Age and gender did not accurately differentiate 16p11.2 CNV, nor did adding brain parenchymal volume significantly improve classification accuracy.
The study utilized T1-weighted MPRAGE images (n = 206) from the Simons VIP dataset. Images were coregistered and segmented into gray and white matter tissues using Statistical Parametric Mapping software. After normalizing tissue mass, TBM transformed each image into the transport domain relative to a reference image, generating transport maps that were analyzed.
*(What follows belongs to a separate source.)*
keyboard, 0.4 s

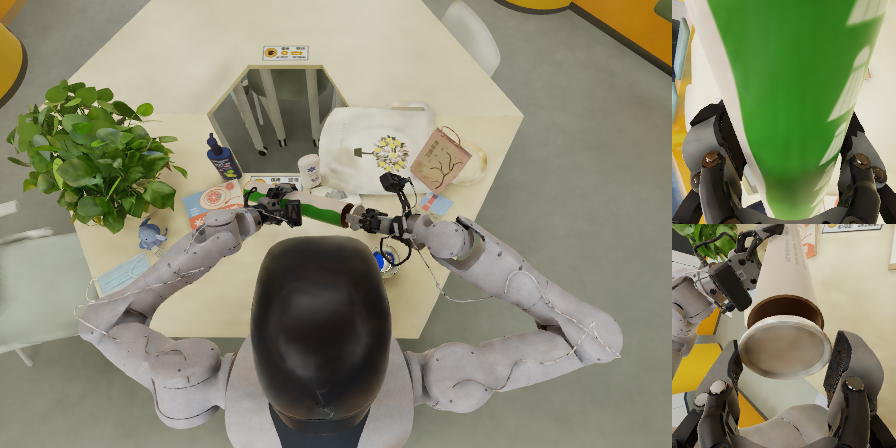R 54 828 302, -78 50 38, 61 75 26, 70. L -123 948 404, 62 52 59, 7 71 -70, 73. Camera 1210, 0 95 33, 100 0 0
TBM enabled efficient data representation, capturing 96% of white matter variance with 132 components and 96% of gray matter variance with 46 components, compared to 184 and 182 components, respectively, in the image domain.
Canonical correlation analysis revealed a significant relationship between gray and white matter distribution (Pearson correlation coefficient = 0.56, P < 0.01), justifying separate analyses. After adjusting for covariates, no significant correlation was found between brain parenchymal volume and tissue distribution for gray or white matter.
Genetic cohorts were highly separable in the transport domain using penalized linear discriminant analysis (pLDA) for white and gray matter. Genetic cohorts were more separable based on white matter distribution, with direction 1 showing a dose-dependent influence of 16p11.2 CNV on brain structure. Classification performance on the test set using 10-fold cross-validation showed 94.6% accuracy for white matter and 88.5% for gray matter.
3D TBM allowed direct visualization of brain endophenotypes driving CNV classification. Visualizations showed that 16p11.2 CNV impacts brain regions diffusely rather than locally, with characteristic tissue shifts highlighted by inverse TBM transformation. These shifts showed a reciprocal pattern of tissue expansion/contraction among deletion and duplication carriers.
Significant associations were found between TBM scores and articulation disorders, with direction 1 scores being highly sensitive and specific for detecting these disorders among deletion carriers. TBM scores showed a strong relationship with IQ, highlighting TBM's potential in linking brain endophenotypes with behavioral outcomes. This technique advances the understanding of gene-brain-behavior relationships and supports the development of targeted therapies.
Conclusions
To summarize, this research reveals new details regarding brain structural patterns linked to genetic CNV in autism. These patterns can accurately predict CNV from brain images alone in new individuals. Furthermore, the discovered patterns are sensitive to articulation disorders and explain some IQ variability. The results were enabled by 3D TBM, a generative machine learning approach that directly probes biological mechanisms affecting brain mass distribution. By revealing structural networks underpinning CNV-related endophenotypes, this research advances our understanding of autism's biological basis.